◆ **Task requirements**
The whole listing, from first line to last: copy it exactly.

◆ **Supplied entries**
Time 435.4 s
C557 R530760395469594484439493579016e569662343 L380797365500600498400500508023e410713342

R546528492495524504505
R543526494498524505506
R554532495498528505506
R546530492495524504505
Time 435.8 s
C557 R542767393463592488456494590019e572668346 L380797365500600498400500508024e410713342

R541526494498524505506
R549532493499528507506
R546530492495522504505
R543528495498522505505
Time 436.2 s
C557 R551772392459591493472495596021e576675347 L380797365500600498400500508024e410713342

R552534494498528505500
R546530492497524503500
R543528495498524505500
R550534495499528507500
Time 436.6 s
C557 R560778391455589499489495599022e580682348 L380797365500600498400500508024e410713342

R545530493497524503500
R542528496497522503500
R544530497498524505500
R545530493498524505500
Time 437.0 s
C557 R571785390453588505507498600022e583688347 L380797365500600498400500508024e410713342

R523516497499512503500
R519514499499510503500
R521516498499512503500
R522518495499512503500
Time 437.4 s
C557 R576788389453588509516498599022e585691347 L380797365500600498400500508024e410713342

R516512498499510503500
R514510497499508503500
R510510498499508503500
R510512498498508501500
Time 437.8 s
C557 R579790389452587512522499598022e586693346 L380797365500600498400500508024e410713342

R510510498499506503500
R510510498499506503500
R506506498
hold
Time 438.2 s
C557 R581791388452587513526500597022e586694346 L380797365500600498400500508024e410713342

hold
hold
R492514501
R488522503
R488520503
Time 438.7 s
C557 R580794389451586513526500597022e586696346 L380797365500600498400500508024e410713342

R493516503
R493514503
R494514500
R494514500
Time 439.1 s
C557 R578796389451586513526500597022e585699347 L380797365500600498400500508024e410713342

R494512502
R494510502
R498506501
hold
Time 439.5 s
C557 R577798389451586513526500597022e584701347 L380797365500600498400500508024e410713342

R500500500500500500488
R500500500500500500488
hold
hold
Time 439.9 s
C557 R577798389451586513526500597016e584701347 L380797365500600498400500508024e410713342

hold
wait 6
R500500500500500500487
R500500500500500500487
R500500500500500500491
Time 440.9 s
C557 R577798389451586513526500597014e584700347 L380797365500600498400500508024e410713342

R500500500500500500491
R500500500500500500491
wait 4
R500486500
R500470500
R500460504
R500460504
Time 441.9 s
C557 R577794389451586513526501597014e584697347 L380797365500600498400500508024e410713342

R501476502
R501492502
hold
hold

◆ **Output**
Time 435.4 s
C557 R530760395469594484439493579016e569662343 L380797365500600498400500508023e410713342

R546528492495524504505
R543526494498524505506
R554532495498528505506
R546530492495524504505
Time 435.8 s
C557 R542767393463592488456494590019e572668346 L380797365500600498400500508024e410713342

R541526494498524505506
R549532493499528507506
R546530492495522504505
R543528495498522505505
Time 436.2 s
C557 R551772392459591493472495596021e576675347 L380797365500600498400500508024e410713342

R552534494498528505500
R546530492497524503500
R543528495498524505500
R550534495499528507500
Time 436.6 s
C557 R560778391455589499489495599022e580682348 L380797365500600498400500508024e410713342

R545530493497524503500
R542528496497522503500
R544530497498524505500
R545530493498524505500
Time 437.0 s
C557 R571785390453588505507498600022e583688347 L380797365500600498400500508024e410713342

R523516497499512503500
R519514499499510503500
R521516498499512503500
R522518495499512503500
Time 437.4 s
C557 R576788389453588509516498599022e585691347 L380797365500600498400500508024e410713342

R516512498499510503500
R514510497499508503500
R510510498499508503500
R510512498498508501500
Time 437.8 s
C557 R579790389452587512522499598022e586693346 L380797365500600498400500508024e410713342

R510510498499506503500
R510510498499506503500
R506506498
hold
Time 438.2 s
C557 R581791388452587513526500597022e586694346 L380797365500600498400500508024e410713342

hold
hold
R492514501
R488522503
R488520503
Time 438.7 s
C557 R580794389451586513526500597022e586696346 L380797365500600498400500508024e410713342

R493516503
R493514503
R494514500
R494514500
Time 439.1 s
C557 R578796389451586513526500597022e585699347 L380797365500600498400500508024e410713342

R494512502
R494510502
R498506501
hold
Time 439.5 s
C557 R577798389451586513526500597022e584701347 L380797365500600498400500508024e410713342

R500500500500500500488
R500500500500500500488
hold
hold
Time 439.9 s
C557 R577798389451586513526500597016e584701347 L380797365500600498400500508024e410713342

hold
wait 6
R500500500500500500487
R500500500500500500487
R500500500500500500491
Time 440.9 s
C557 R577798389451586513526500597014e584700347 L380797365500600498400500508024e410713342

R500500500500500500491
R500500500500500500491
wait 4
R500486500
R500470500
R500460504
R500460504
Time 441.9 s
C557 R577794389451586513526501597014e584697347 L380797365500600498400500508024e410713342

R501476502
R501492502
hold
hold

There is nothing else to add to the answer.